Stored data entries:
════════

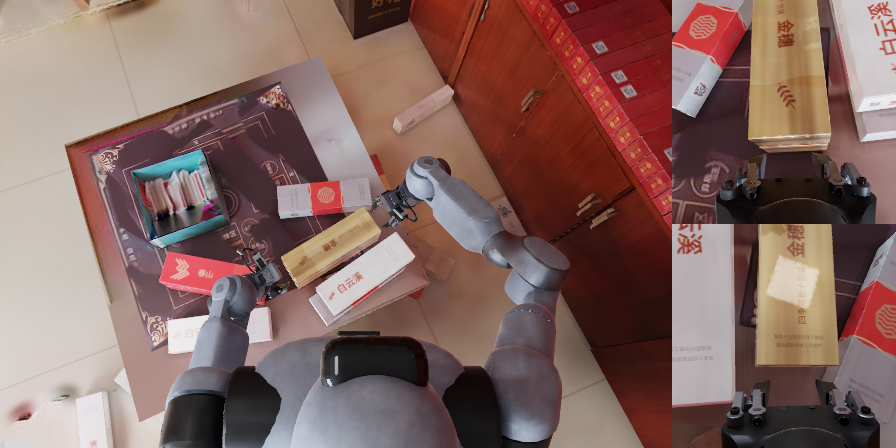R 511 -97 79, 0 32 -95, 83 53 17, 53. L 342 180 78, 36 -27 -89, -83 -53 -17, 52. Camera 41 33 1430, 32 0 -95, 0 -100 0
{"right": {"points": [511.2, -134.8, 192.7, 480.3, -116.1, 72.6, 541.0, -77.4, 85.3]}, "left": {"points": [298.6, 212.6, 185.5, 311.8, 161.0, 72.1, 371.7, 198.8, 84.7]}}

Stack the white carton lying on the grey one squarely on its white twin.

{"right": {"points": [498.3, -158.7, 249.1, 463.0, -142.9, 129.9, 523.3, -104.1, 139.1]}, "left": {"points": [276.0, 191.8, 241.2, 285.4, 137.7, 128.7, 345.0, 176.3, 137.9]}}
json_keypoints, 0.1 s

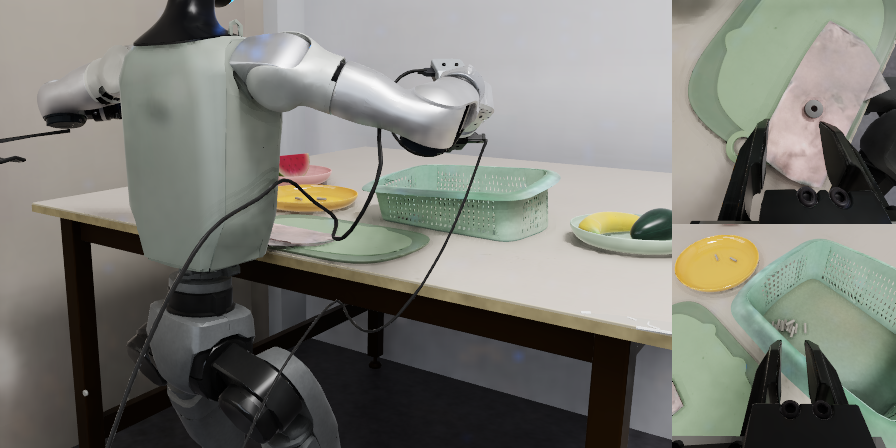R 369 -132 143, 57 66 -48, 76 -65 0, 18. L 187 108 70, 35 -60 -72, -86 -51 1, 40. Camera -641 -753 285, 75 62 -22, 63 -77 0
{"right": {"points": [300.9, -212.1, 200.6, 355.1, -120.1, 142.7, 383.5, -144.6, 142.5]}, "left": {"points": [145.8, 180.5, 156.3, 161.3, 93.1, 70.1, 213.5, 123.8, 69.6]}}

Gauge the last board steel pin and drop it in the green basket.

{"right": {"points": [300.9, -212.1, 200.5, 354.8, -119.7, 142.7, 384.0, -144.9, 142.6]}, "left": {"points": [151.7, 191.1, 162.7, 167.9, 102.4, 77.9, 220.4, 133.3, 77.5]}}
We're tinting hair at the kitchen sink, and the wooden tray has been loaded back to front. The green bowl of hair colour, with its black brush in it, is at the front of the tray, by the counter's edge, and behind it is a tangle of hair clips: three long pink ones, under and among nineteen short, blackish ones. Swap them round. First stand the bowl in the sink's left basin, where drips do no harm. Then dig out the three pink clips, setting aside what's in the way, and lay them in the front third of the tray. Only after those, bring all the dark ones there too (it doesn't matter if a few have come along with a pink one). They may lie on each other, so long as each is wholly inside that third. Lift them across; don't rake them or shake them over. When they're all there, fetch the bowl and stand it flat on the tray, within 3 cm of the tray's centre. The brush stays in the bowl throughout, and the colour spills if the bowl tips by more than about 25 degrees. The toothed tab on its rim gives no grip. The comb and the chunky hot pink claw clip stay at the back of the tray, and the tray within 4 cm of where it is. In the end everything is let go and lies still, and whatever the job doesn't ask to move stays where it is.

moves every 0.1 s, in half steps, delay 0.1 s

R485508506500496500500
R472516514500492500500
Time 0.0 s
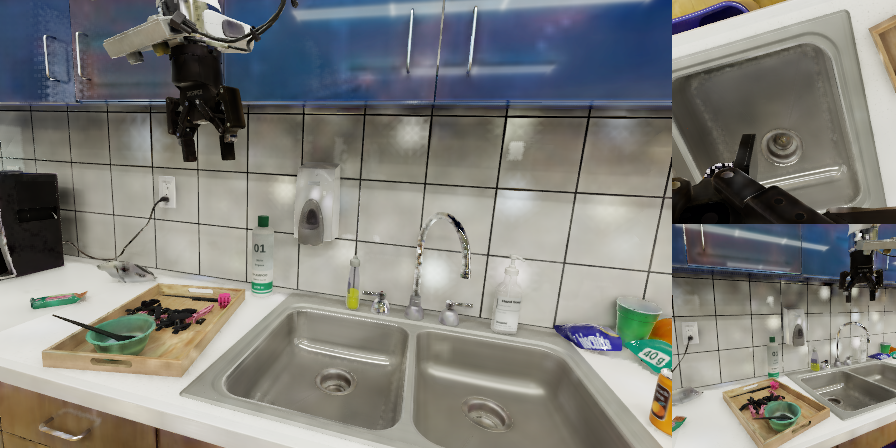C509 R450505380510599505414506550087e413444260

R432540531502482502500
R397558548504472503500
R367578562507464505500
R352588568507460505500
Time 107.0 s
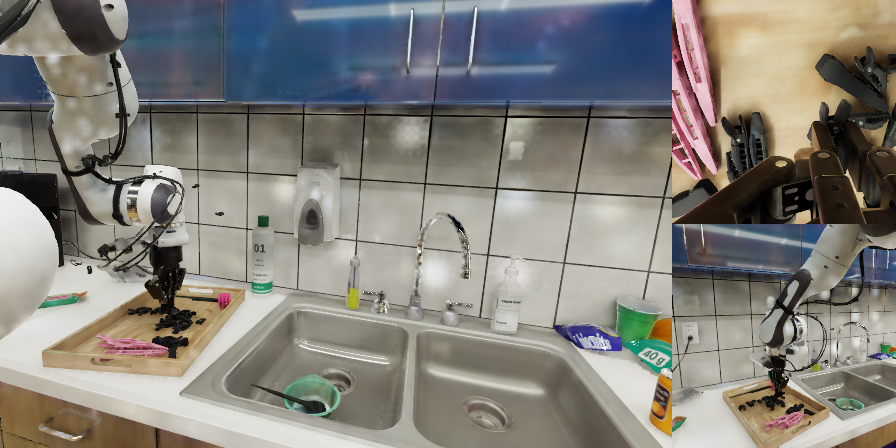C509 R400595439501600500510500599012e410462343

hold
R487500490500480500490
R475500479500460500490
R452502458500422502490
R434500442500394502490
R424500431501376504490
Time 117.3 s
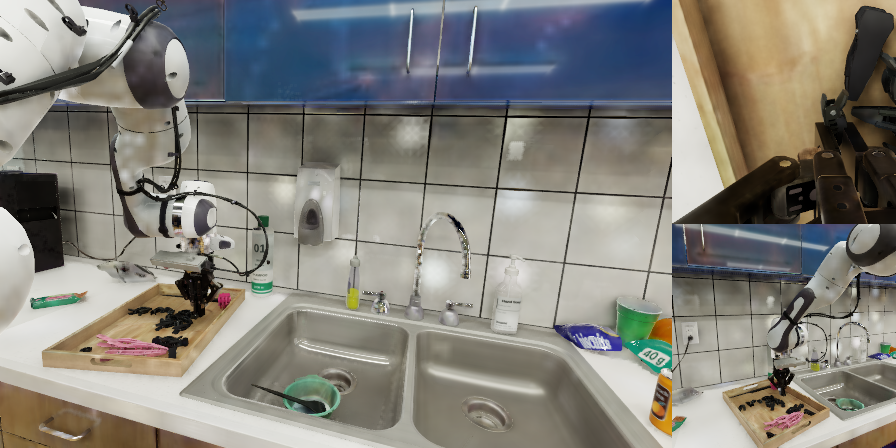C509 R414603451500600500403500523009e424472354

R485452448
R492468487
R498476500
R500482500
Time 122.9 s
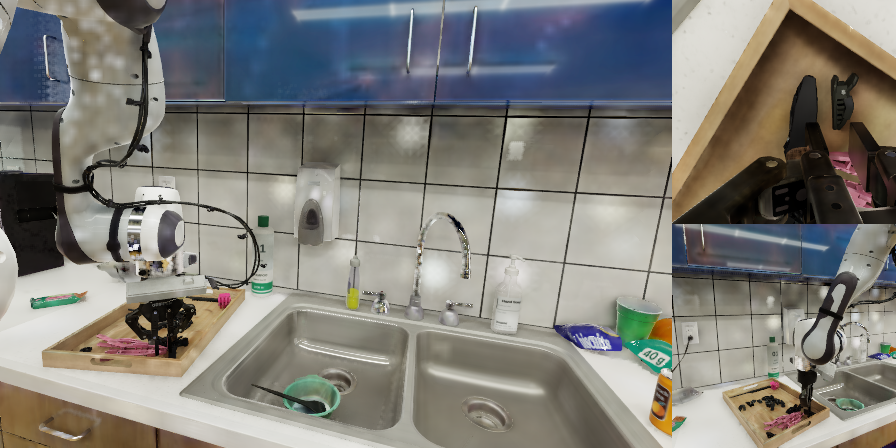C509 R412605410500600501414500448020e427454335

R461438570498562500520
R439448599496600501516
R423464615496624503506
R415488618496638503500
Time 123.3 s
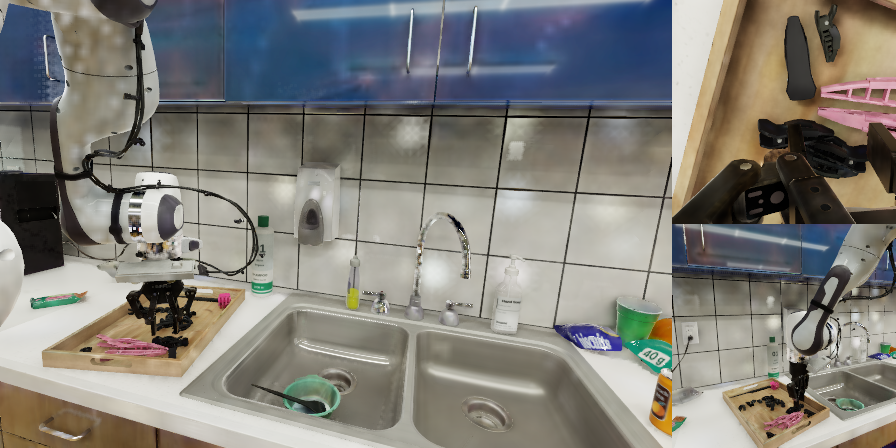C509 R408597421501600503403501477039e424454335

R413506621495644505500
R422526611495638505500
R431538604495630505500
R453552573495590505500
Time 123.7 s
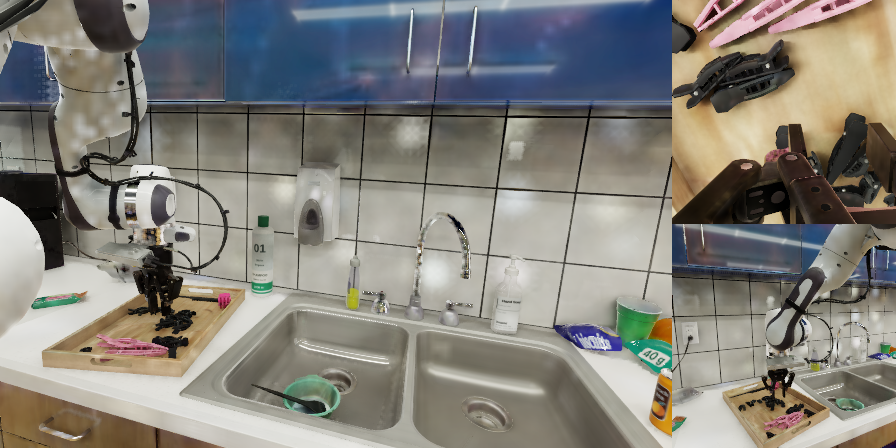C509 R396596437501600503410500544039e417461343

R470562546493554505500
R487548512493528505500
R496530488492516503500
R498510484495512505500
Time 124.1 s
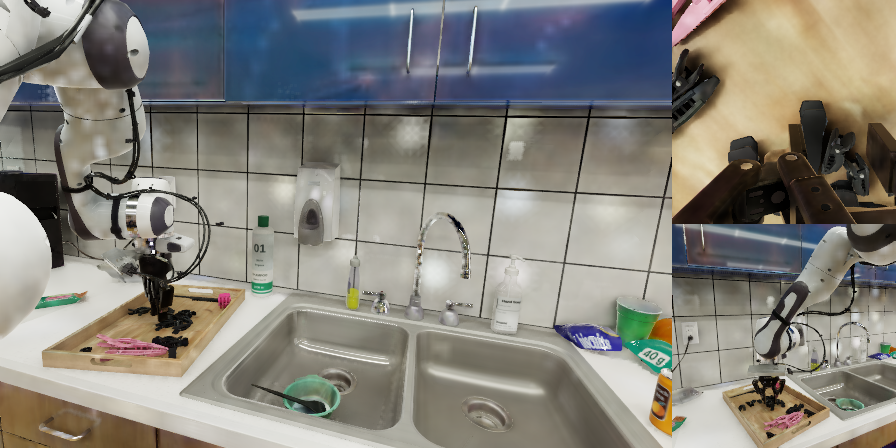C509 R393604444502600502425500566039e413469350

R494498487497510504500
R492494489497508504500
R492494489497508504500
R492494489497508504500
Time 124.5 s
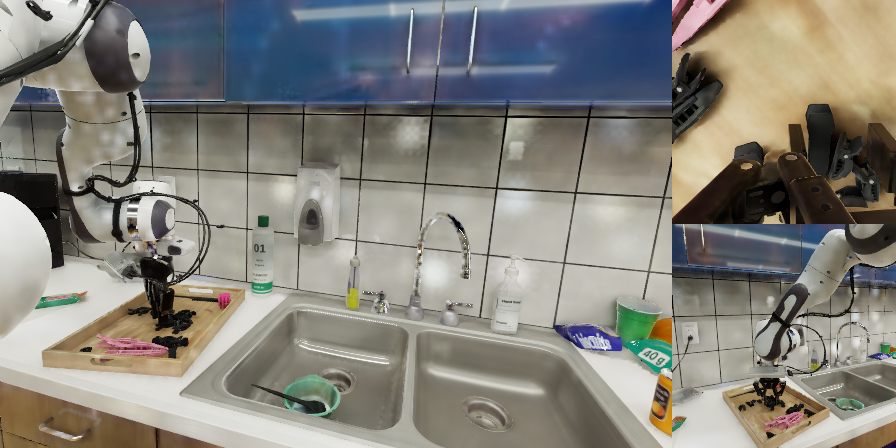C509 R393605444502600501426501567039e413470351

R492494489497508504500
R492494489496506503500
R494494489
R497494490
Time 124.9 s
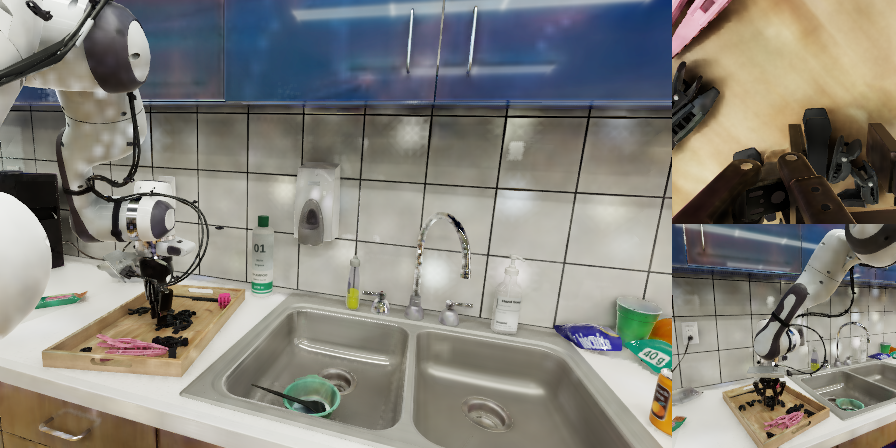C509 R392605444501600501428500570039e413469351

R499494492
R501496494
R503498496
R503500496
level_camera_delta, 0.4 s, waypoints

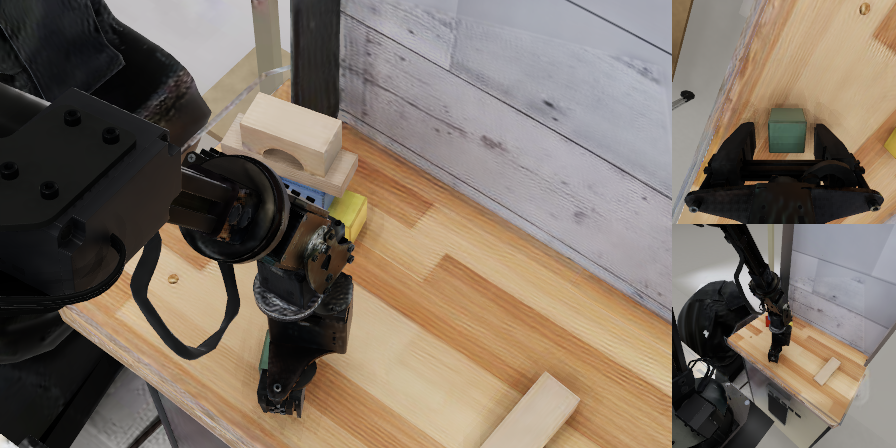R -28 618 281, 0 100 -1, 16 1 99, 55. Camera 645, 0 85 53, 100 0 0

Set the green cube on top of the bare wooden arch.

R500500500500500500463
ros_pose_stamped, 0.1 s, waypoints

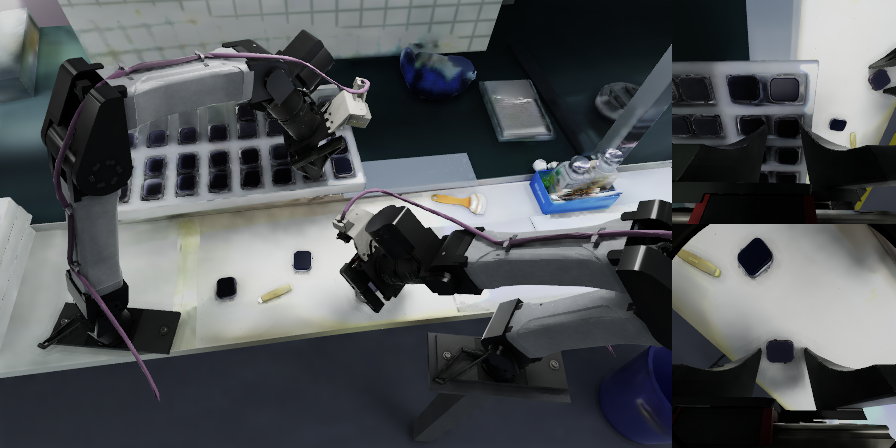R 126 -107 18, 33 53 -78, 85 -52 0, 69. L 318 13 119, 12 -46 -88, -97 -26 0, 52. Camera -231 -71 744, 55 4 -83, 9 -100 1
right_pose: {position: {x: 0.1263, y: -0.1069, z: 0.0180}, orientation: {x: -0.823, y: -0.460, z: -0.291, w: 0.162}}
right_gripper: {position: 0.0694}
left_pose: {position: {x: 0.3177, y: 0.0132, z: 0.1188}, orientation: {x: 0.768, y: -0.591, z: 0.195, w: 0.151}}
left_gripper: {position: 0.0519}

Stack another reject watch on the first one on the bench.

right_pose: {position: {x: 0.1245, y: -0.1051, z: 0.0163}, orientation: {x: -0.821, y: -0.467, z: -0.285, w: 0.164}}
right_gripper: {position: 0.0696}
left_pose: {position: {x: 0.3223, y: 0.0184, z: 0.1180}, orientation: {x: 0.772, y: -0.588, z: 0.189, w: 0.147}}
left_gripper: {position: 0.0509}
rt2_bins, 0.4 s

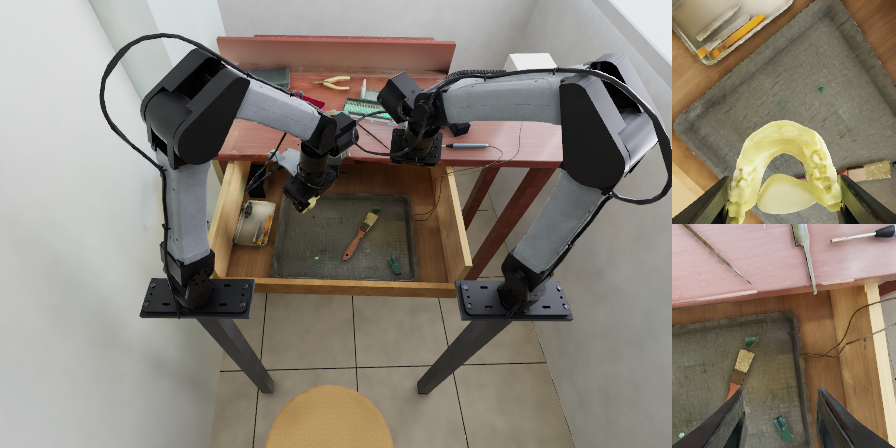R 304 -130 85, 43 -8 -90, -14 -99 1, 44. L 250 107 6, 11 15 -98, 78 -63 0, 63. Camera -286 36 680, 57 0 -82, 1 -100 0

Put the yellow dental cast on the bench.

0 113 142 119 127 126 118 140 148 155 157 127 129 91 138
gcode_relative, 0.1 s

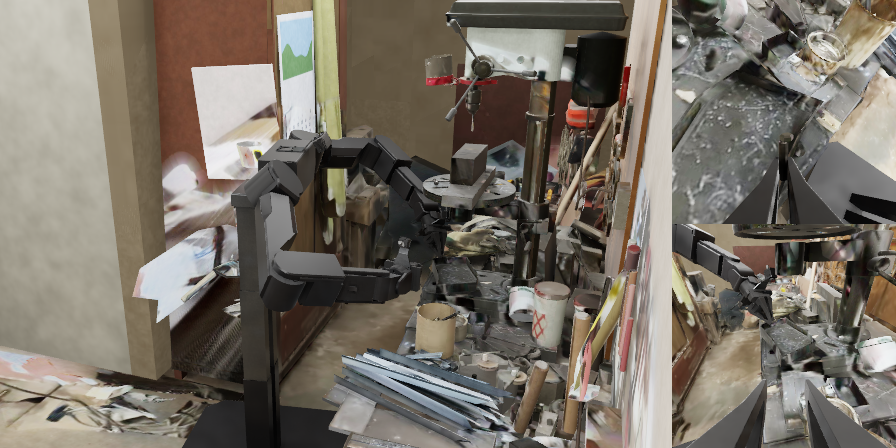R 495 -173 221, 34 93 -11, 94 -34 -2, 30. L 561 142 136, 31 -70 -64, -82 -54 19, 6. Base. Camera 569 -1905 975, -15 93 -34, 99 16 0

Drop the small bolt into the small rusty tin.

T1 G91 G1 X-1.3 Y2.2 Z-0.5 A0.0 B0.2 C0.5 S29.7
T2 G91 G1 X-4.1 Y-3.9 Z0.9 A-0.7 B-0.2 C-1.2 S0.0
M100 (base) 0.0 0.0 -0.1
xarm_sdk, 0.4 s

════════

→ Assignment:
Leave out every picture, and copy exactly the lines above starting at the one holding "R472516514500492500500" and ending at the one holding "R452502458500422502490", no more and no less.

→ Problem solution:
R472516514500492500500
Time 0.0 s
C509 R450505380510599505414506550087e413444260

R432540531502482502500
R397558548504472503500
R367578562507464505500
R352588568507460505500
Time 107.0 s
C509 R400595439501600500510500599012e410462343

hold
R487500490500480500490
R475500479500460500490
R452502458500422502490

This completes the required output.